C. California Public Utilities Commission Ex Parte Communications: AB 1023

This bill would require the Public Utilities Commission to both establish and maintain a weekly communications log summarizing all oral or written ex parte communications and make each log available to the public on the commission’s Internet Web site.

D. California Energy Commission Conflict of Interest Regulation: SB 693

Existing law prescribes certain qualifications for members of the Energy Commission designed to eliminate professional, personal, and financial conflict of interests and makes the violation of these provisions a felony subject to fine of not more than $10,000 or imprisonment, or both.

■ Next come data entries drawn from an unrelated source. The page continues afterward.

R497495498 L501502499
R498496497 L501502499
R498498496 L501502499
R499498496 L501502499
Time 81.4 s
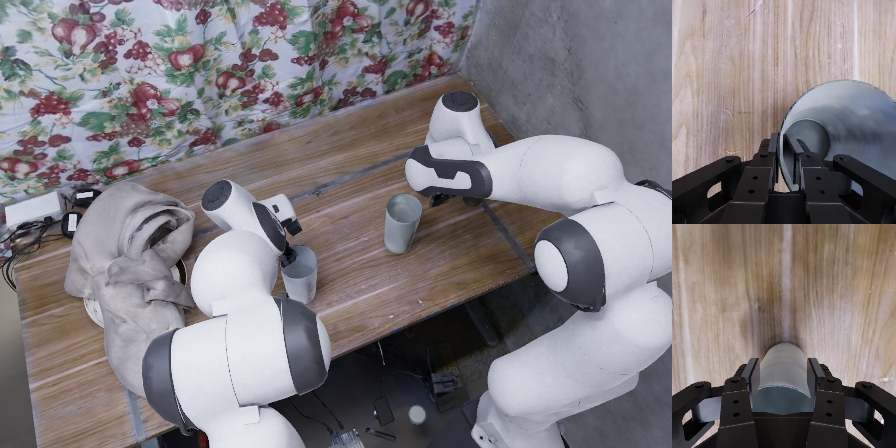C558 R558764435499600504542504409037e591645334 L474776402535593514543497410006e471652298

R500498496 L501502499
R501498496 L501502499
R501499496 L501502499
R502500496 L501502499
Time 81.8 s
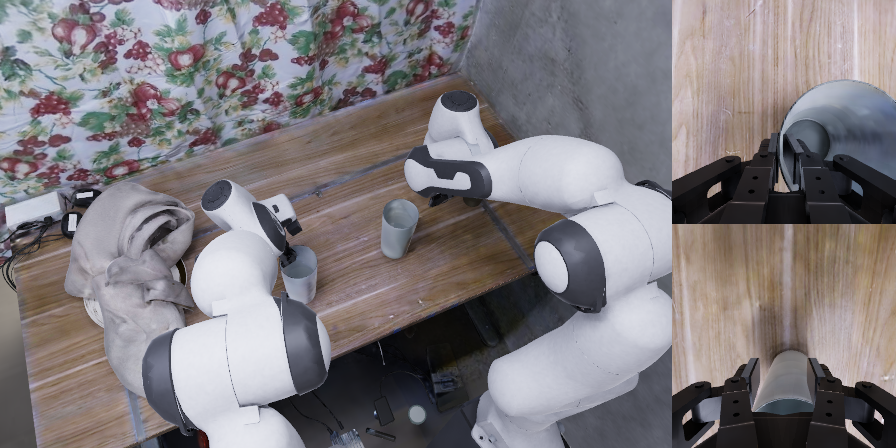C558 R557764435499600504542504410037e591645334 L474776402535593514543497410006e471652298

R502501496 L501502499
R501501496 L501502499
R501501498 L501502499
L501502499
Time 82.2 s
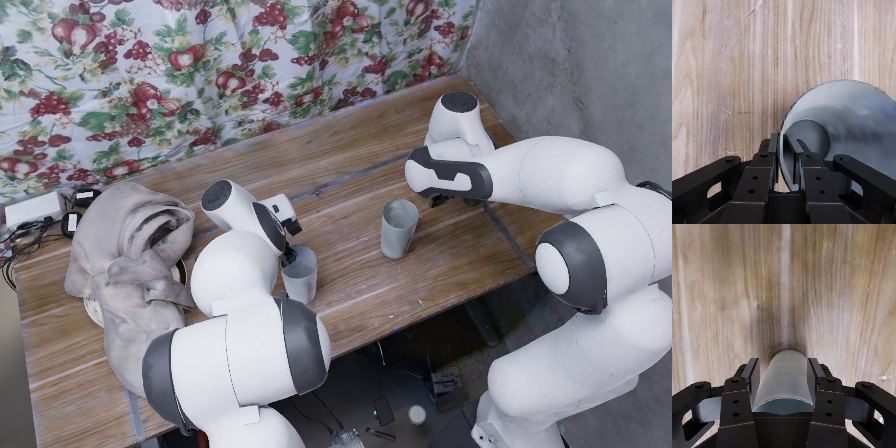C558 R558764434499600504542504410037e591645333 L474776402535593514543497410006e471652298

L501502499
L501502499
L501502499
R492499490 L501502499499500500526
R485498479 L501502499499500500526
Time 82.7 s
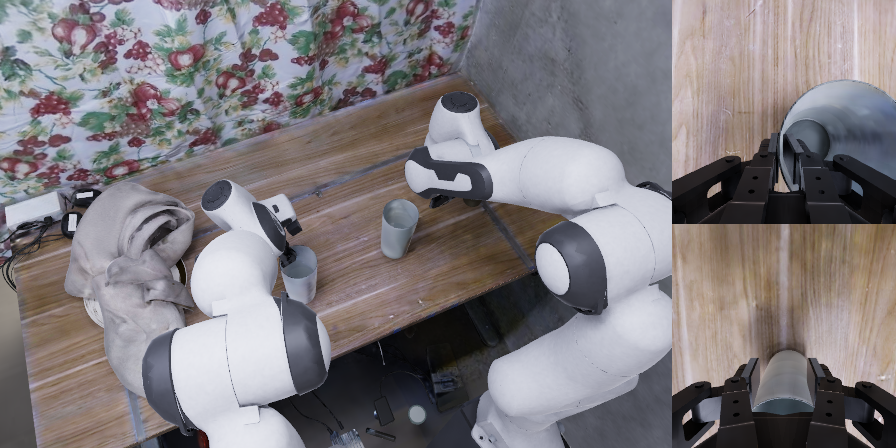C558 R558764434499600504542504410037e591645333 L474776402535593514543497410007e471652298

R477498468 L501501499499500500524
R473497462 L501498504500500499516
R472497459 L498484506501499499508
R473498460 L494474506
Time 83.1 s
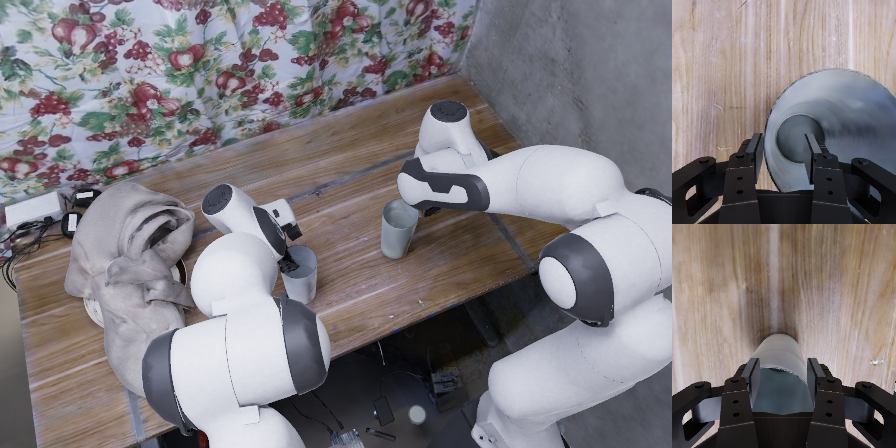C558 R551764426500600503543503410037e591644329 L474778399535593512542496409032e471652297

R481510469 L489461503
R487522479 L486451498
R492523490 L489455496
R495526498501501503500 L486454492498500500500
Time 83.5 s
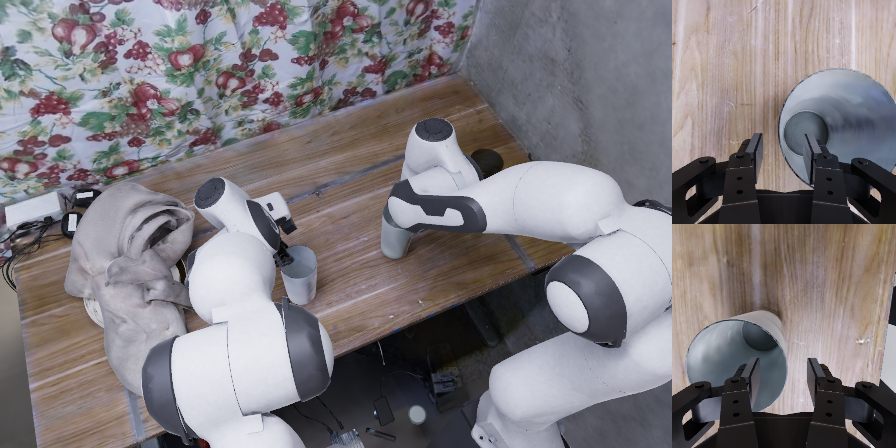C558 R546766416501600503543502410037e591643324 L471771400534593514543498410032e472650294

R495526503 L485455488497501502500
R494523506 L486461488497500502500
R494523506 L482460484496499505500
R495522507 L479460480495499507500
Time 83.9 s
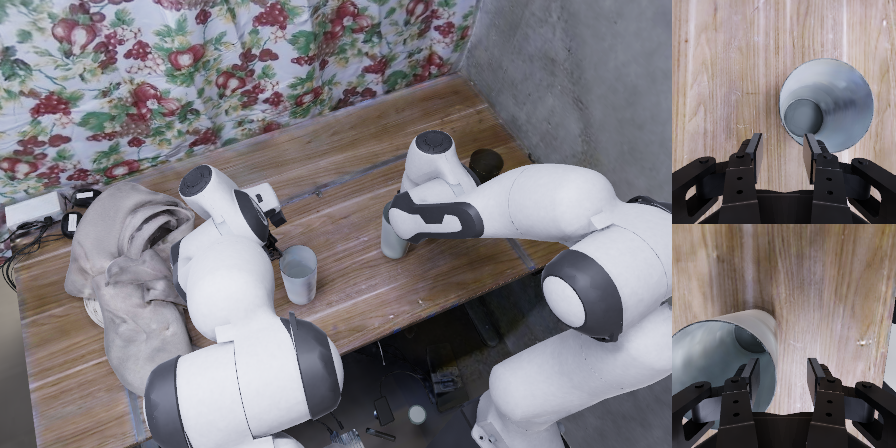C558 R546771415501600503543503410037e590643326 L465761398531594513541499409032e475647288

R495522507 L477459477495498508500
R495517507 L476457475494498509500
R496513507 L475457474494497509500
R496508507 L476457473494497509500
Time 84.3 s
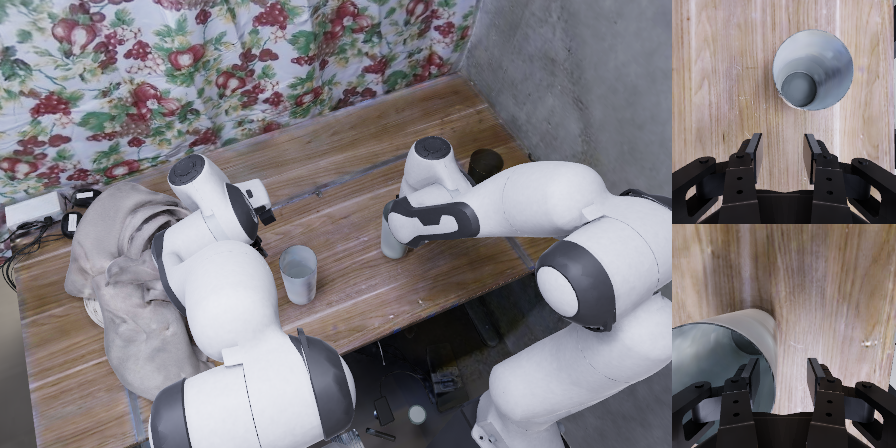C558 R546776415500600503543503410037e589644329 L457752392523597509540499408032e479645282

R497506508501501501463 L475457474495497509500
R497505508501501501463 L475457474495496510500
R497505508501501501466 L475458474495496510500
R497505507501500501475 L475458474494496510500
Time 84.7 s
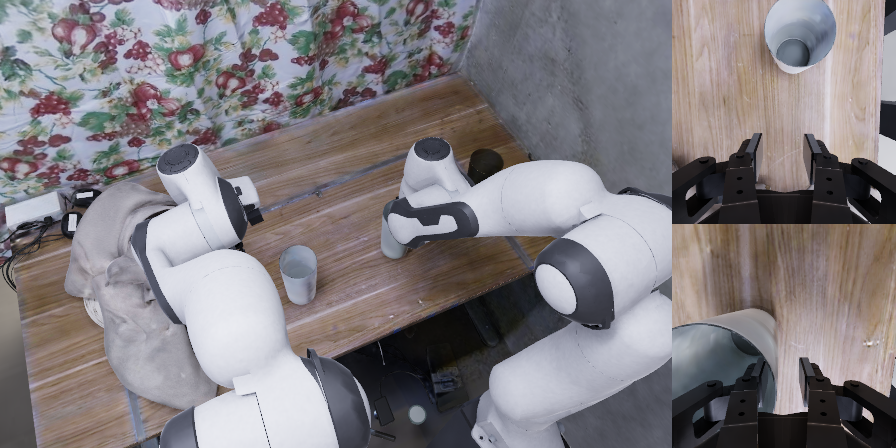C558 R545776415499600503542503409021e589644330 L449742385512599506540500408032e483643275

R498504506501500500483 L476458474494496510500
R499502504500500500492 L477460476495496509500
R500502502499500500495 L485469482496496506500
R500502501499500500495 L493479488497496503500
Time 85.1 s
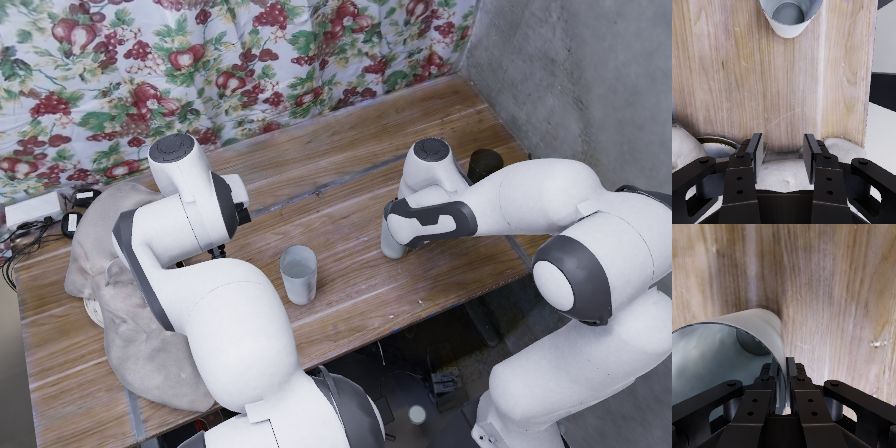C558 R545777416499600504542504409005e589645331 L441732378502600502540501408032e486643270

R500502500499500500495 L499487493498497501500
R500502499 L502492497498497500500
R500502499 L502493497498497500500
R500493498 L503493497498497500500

This bill would increase the maximum fine to $50,000 for a violation of those provisions.

E. Electric and Gas Corporation Excess Compensation Prohibition: AB 1266

Existing law requires that any expense resulting from a bonus paid to an executive officer, as defined, of a public utility that has ceased to pay its debts in the ordinary course of business, be borne by the shareholders of the public utility and prohibits any expense from being recovered in rates. This bill would:

  • Prohibit an electrical corporation or gas corporation from recovering from ratepayers expenses for excess compensation, as defined, paid to an officer of the utility following a triggering event, as defined, unless the utility obtains the approval of the Public Utilities Commission;
  • Following a triggering event and prior to paying or seeking recovery of excess compensation, the electrical corporation or gas corporation would be required to file a Tier 3 advice letter with the commission containing specified information If the electrical corporation or gas corporation sought or received authorization prior to the triggering event to recover excess compensation in rates; and
  • Require the commission to open a proceeding or expand the scope of an existing proceeding to evaluate the advice letter and, following a duly notice public hearing in the proceeding, to issue a written decision determining whether any expenses for excess compensation that the corporation was authorized to recover in rates should be refunded to ratepayers.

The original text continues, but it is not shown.